Accumulating genetic evidence suggests that not only cyclin D1 but also other cyclin D family members (CCND2 and CCND3) might play an oncogenic role in the pathobiology of MCL. Approximately 10% to 15% of MCLs lack the typical t(11;14) but have similar clinical, molecular, and morphologic features. The so-called cyclin D1–negative MCLs display increased expression of either cyclin D2 or cyclin D3. Recurrent translocations involving CCND2 and the immunoglobulin heavy and light chains have been identified in such cases and are associated with high cyclin D2 expression levels. In addition, cryptic insertions that result in the integration of immunoglobulin light-chain enhancers near CCND2 or CCND3 have also been observed as another genetic mechanism for cyclin D2 or cyclin D3 overexpression.15 

Cyclin D3 is a D-type cyclin that functions in the transition of the cell cycle from G1- to S-phase and is important in early B-cell development in the bone marrow and the proliferation of B cells in germinal center (GC) dark zones.16  Mutations in the CCND3 gene have been reported in multiple B-cell lymphomas. Cyclin D3 expression was evaluated in a review17  of splenic B-cell lymphoma and showed expression in 24 of 33 splenic diffuse red pulp small B-cell lymphomas (SDRPBLs). Cyclin D3 was only rarely expressed in the other splenic B-cell lymphomas evaluated (0%, 0 of 40 CLLs; 14%, 1 of 7 hairy cell leukemias [HCLs]; 6%, 2 of 35 MCLs; and 1%, 1 of 74 splenic marginal zone lymphomas [SMZLs]).

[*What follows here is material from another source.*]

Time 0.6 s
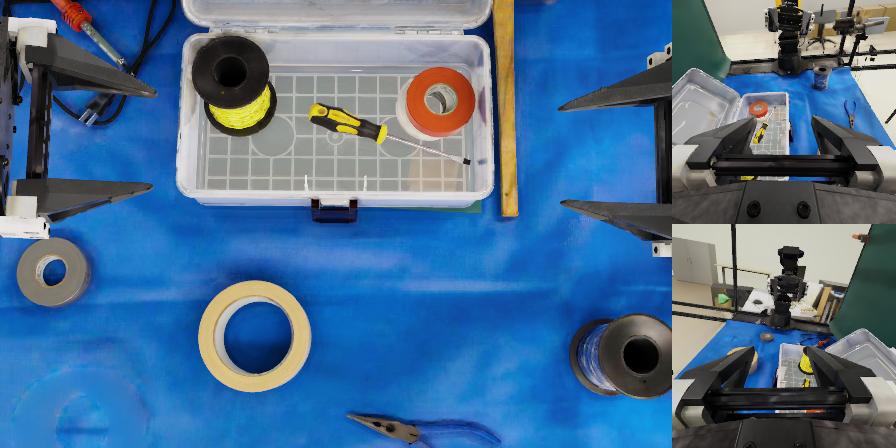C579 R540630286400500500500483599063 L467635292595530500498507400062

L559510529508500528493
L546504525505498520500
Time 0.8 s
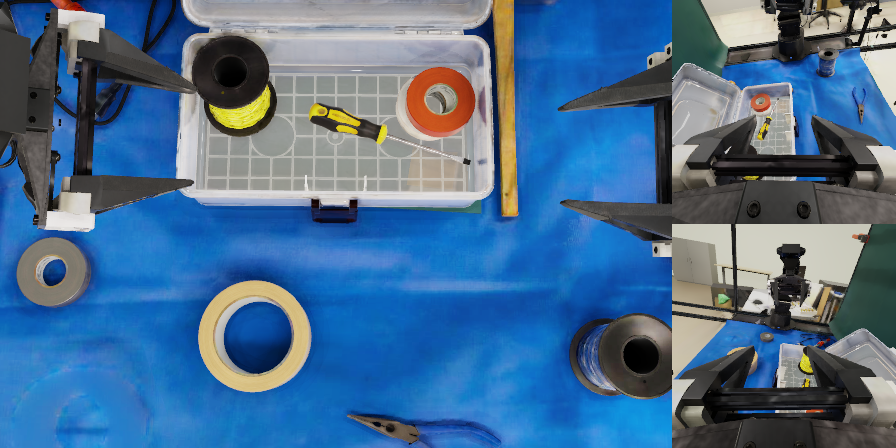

Cortactin is a cytoskeletal protein and functions in the processes of cell motility, adhesion, membrane trafficking, and extracellular matrix degradation. Overexpression of cortactin has been described in carcinomas, sarcomas, and astrocytic tumors. A recent study18  further evaluated cortactin expression in 131 cases of non-Hodgkin B-cell lymphomas and leukemias. Positive expression was observed in 82% (14 of 17) of CLL cases, 0% (0 of 16) of MCL cases, 8% (2 of 25) of FL cases, 83% (5 of 6) of MZL cases, 41% (7 of 17) of extranodal marginal zone lymphoma cases, 14% (1 of 7) of SMZL cases, 0% (0 of 3) of SDRPBL cases, 100% (10 of 10) of HCL cases, 75% (12 of 16) of GC B-cell type diffuse large B-cell lymphoma (DLBCL) cases, and 93% (13 of 14) of non–GC B-cell type DLBCL cases. Overall, cortactin appears to be commonly expressed in CLL, DLBCL, and HCL, and may be another marker useful in the differential diagnosis of CLL versus MCL.18 

Aberrant MAL expression in primary mediastinal large B-cell lymphoma (PMBL) was initially reported in 199919; however, evaluation of MAL expression by commercially available IHC stain is suboptimal and underused. Recently, a study20  of 15 cases of PMBL using both MAL IHC stain and MAL RNA ISH showed 67% (10 of 15) of PMBL cases with expression of MAL by both IHC stain and RNA ISH, with an additional 3 cases detected by RNA ISH only and 1 case detected by IHC stain only. These findings suggest incorporating MAL RNA ISH in the workup of large B-cell lymphomas of the mediastinum.20 

J-chain is a small protein that facilitates multimerization of the immunoglobulin (Ig) A and IgM antibodies into dimers and pentads, respectively.21  In reactive tissues, weak to variably strong expression of J-chain is seen in reactive GCs as well as in reactive plasma cells. In a study evaluating J-chain in the differential diagnosis of Hodgkin lymphoma,22  J-chain showed strong expression in lymphocyte-predominant (LP) cells of NLPHL in 100% (20 of 20) of cases and showed variable staining in 50% (2 of 4) of T-cell–rich large B-cell lymphomas (THRLBCLs) and 67% (10 of 15) of PMBLs. J-chain was negative in all 43 evaluated cases of CHL, including 23 cases of nodular sclerosis CHL, 9 cases of lymphocyte-rich CHL, 7 cases of mixed cellularity CHL, and 4 cases of lymphocyte-depleted CHL. In addition to positivity in LP cells, J-chain is expressed in nonneoplastic GC B cells and plasma cells and because of that reason, they cannot be used in isolation in the discrimination between the progressive transformation of GC and NLPHL.22 

MEF2B is an activating transcription factor that participates in the regulation of the BCL6 proto-oncogene and shows a similar pattern of expression to BCL6 in GC B cells. MEF2B expression was also evaluated in the differential diagnosis of Hodgkin lymphoma and, like J-chain, showed strong expression in LP cells in 100% (20 of 20) of NLPHL cases but was more commonly expressed in neoplastic lymphocytes of PMBL (93%, 14 of 15 cases) and THRLBCL (100%, 4 of 4 cases).22  MEF2B was negative in all 43 evaluated cases of CHL (see subsets in the preceeding paragraph).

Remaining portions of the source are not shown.